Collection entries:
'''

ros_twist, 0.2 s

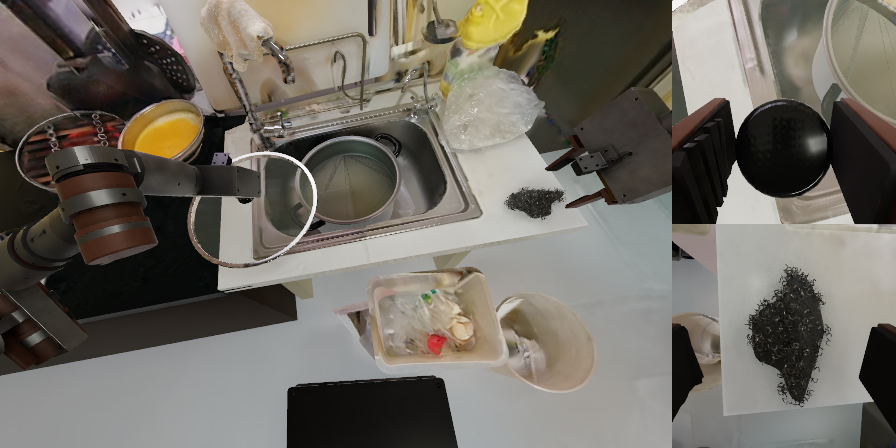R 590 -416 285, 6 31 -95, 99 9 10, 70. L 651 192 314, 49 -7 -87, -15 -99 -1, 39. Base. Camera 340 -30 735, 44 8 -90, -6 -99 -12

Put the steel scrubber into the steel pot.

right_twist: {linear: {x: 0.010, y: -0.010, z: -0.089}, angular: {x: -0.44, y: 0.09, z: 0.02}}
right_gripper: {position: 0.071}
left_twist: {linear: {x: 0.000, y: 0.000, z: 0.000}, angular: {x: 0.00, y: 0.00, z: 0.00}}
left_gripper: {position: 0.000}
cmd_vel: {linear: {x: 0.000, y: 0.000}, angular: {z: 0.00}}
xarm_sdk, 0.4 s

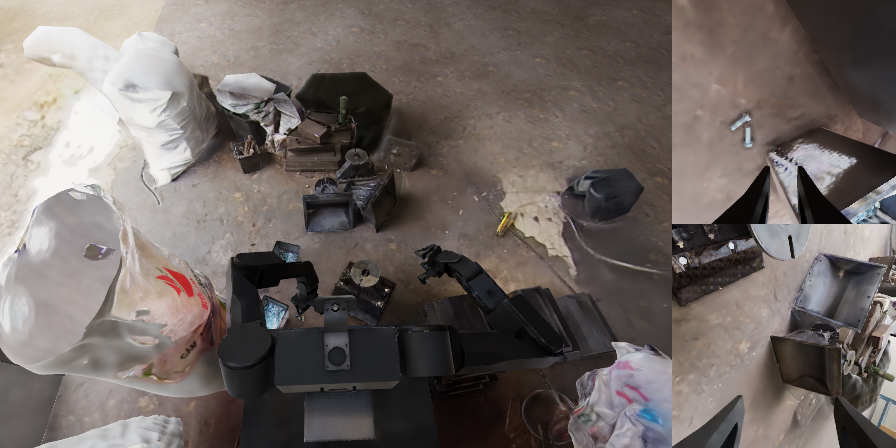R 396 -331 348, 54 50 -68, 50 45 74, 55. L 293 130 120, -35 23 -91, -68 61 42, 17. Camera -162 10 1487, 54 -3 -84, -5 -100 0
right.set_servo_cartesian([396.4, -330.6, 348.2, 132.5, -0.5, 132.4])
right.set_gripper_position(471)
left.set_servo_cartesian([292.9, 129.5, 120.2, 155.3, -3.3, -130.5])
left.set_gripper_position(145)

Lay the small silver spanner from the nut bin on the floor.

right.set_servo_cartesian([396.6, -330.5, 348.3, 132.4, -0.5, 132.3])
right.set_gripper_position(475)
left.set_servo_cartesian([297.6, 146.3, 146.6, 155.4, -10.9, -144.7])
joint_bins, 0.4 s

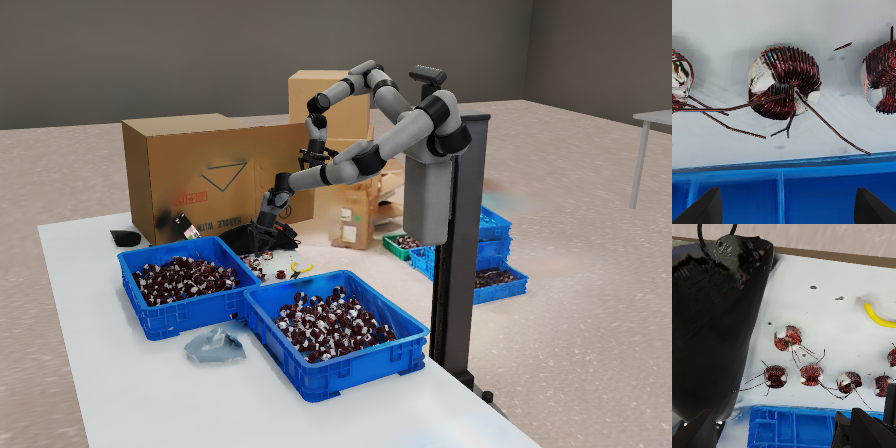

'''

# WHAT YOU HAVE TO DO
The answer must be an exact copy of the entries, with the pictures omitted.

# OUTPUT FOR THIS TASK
ros_twist, 0.2 s

R 590 -416 285, 6 31 -95, 99 9 10, 70. L 651 192 314, 49 -7 -87, -15 -99 -1, 39. Base. Camera 340 -30 735, 44 8 -90, -6 -99 -12

Put the steel scrubber into the steel pot.

right_twist: {linear: {x: 0.010, y: -0.010, z: -0.089}, angular: {x: -0.44, y: 0.09, z: 0.02}}
right_gripper: {position: 0.071}
left_twist: {linear: {x: 0.000, y: 0.000, z: 0.000}, angular: {x: 0.00, y: 0.00, z: 0.00}}
left_gripper: {position: 0.000}
cmd_vel: {linear: {x: 0.000, y: 0.000}, angular: {z: 0.00}}
xarm_sdk, 0.4 s

R 396 -331 348, 54 50 -68, 50 45 74, 55. L 293 130 120, -35 23 -91, -68 61 42, 17. Camera -162 10 1487, 54 -3 -84, -5 -100 0
right.set_servo_cartesian([396.4, -330.6, 348.2, 132.5, -0.5, 132.4])
right.set_gripper_position(471)
left.set_servo_cartesian([292.9, 129.5, 120.2, 155.3, -3.3, -130.5])
left.set_gripper_position(145)

Lay the small silver spanner from the nut bin on the floor.

right.set_servo_cartesian([396.6, -330.5, 348.3, 132.4, -0.5, 132.3])
right.set_gripper_position(475)
left.set_servo_cartesian([297.6, 146.3, 146.6, 155.4, -10.9, -144.7])
joint_bins, 0.4 s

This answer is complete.